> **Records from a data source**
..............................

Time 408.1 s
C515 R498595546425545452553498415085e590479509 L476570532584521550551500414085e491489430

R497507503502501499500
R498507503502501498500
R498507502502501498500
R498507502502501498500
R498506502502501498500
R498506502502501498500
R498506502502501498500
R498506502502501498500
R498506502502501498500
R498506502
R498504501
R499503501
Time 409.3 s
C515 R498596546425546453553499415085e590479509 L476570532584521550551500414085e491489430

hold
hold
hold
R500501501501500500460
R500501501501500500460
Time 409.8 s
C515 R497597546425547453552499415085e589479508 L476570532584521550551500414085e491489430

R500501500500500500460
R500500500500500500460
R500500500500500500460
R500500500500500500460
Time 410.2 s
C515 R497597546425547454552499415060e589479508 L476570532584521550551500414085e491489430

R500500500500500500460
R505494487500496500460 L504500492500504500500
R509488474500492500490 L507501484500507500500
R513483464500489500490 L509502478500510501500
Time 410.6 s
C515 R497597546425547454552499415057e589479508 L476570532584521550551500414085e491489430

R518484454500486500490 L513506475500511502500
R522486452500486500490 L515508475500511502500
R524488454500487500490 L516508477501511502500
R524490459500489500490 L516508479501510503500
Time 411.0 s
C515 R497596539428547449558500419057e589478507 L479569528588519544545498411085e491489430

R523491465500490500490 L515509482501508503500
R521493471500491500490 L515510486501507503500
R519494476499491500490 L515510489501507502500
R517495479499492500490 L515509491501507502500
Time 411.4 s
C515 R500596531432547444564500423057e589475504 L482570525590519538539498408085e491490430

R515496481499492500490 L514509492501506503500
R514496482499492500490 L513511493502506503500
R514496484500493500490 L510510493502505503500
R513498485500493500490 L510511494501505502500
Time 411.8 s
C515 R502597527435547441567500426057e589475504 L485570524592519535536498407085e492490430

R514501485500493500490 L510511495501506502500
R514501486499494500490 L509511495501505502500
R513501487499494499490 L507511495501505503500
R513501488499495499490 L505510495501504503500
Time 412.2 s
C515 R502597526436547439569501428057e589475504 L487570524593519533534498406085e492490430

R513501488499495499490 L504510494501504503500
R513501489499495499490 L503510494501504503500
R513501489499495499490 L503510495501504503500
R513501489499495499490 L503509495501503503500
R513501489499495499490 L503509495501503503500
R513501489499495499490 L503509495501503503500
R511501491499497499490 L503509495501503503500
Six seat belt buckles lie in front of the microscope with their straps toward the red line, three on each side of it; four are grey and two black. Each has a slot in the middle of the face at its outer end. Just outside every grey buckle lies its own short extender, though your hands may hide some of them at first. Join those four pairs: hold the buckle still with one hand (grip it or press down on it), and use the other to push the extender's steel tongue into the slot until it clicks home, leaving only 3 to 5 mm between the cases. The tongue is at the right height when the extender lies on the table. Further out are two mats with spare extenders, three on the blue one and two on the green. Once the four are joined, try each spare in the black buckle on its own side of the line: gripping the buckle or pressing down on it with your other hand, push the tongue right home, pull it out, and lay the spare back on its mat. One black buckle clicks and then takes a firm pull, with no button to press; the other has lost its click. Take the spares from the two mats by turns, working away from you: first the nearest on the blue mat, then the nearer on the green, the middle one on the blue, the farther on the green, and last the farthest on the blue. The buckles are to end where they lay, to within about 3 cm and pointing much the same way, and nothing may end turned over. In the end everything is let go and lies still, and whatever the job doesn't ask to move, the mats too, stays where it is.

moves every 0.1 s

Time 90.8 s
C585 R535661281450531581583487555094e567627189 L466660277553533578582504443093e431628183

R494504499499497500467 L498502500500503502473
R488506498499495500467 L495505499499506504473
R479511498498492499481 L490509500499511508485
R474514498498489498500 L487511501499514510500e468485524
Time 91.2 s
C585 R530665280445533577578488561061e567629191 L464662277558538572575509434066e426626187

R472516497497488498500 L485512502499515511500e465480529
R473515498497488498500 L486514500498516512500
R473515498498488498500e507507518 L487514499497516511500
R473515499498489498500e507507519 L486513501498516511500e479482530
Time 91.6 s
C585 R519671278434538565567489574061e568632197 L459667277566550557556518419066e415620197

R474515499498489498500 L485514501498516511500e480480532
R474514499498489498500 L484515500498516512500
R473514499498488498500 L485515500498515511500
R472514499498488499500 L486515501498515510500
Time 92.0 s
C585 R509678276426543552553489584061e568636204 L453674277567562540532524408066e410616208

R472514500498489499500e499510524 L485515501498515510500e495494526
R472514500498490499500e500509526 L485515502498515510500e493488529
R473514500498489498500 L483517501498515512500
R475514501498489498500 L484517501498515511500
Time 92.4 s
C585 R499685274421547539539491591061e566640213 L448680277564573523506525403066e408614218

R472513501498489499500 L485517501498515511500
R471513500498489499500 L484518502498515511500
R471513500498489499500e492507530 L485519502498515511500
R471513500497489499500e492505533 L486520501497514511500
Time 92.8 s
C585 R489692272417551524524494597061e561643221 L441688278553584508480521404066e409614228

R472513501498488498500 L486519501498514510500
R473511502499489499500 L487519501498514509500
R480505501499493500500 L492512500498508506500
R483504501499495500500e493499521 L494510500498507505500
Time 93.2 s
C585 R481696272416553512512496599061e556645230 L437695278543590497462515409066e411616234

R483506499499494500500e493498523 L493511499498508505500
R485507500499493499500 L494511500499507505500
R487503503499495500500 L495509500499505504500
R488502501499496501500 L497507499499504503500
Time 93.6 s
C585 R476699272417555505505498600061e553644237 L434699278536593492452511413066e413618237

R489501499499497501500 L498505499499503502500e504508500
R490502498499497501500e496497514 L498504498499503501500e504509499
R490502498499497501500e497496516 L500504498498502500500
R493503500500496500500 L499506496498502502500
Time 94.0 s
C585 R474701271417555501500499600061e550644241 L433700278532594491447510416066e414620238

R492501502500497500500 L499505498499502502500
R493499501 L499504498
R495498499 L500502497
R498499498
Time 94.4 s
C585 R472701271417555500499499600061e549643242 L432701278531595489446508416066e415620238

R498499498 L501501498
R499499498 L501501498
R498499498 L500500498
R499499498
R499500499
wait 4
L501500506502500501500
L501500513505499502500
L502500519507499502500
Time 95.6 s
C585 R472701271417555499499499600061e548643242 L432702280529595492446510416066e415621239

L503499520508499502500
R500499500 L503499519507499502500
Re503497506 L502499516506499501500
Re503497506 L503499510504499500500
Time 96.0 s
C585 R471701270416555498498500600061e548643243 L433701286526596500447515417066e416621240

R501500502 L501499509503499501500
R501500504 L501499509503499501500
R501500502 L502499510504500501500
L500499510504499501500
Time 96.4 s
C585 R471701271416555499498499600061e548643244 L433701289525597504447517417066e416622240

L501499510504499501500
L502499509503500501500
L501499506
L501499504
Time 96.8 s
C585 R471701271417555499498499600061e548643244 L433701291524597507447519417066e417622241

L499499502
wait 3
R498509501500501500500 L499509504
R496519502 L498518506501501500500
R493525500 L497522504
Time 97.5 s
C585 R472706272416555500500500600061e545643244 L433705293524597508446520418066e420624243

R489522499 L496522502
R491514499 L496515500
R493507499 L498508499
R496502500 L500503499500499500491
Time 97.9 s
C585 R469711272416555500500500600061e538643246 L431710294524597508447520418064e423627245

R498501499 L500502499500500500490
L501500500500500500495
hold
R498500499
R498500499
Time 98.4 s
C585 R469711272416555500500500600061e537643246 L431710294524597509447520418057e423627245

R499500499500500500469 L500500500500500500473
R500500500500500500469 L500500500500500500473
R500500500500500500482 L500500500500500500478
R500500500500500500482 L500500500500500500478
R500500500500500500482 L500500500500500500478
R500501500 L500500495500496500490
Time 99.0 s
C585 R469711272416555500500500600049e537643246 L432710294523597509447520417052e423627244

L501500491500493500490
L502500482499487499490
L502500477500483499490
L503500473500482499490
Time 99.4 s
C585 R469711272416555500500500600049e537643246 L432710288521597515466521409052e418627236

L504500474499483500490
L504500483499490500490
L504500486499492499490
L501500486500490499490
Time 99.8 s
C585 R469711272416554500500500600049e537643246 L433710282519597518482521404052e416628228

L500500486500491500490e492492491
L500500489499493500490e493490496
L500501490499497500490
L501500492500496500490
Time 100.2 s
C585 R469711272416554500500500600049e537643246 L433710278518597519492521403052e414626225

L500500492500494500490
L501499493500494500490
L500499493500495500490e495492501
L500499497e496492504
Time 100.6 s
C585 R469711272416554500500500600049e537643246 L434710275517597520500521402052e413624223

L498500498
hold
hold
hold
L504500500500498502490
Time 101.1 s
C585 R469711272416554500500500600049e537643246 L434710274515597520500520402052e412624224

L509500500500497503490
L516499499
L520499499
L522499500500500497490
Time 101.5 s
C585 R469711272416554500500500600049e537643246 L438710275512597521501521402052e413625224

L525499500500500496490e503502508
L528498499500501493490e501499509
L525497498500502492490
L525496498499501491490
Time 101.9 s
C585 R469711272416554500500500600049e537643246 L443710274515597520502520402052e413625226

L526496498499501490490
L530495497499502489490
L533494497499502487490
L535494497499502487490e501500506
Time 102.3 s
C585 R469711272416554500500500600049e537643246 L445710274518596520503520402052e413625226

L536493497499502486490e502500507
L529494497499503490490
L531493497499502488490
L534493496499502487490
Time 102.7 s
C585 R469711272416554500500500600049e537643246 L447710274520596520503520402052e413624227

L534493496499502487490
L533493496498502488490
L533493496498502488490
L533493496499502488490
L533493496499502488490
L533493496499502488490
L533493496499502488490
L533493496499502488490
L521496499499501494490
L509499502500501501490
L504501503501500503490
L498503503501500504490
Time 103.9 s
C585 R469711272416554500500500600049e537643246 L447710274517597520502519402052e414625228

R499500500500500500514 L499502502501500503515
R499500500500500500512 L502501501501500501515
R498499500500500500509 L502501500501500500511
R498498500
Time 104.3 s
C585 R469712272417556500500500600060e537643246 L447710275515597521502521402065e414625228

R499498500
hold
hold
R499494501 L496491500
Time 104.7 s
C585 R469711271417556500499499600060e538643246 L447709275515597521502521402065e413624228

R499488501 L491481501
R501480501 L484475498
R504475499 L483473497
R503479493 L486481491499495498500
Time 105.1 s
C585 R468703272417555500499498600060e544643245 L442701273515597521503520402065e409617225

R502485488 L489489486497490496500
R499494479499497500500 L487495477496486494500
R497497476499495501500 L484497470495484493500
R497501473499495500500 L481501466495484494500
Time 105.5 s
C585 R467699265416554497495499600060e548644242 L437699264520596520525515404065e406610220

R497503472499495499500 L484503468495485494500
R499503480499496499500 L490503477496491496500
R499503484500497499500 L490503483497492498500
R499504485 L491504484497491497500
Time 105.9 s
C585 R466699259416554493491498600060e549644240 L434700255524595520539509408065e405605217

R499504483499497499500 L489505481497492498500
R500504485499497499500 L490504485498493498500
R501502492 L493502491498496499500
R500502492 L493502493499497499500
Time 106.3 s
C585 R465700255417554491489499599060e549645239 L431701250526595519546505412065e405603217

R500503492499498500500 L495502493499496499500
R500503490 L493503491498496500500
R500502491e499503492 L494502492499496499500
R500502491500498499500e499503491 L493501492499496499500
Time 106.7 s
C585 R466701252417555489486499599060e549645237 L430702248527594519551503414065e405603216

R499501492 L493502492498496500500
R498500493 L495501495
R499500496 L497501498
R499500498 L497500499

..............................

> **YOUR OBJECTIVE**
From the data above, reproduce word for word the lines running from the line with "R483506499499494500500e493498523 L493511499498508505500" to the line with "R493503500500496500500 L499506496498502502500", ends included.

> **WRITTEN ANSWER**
R483506499499494500500e493498523 L493511499498508505500
R485507500499493499500 L494511500499507505500
R487503503499495500500 L495509500499505504500
R488502501499496501500 L497507499499504503500
Time 93.6 s
C585 R476699272417555505505498600061e553644237 L434699278536593492452511413066e413618237

R489501499499497501500 L498505499499503502500e504508500
R490502498499497501500e496497514 L498504498499503501500e504509499
R490502498499497501500e497496516 L500504498498502500500
R493503500500496500500 L499506496498502502500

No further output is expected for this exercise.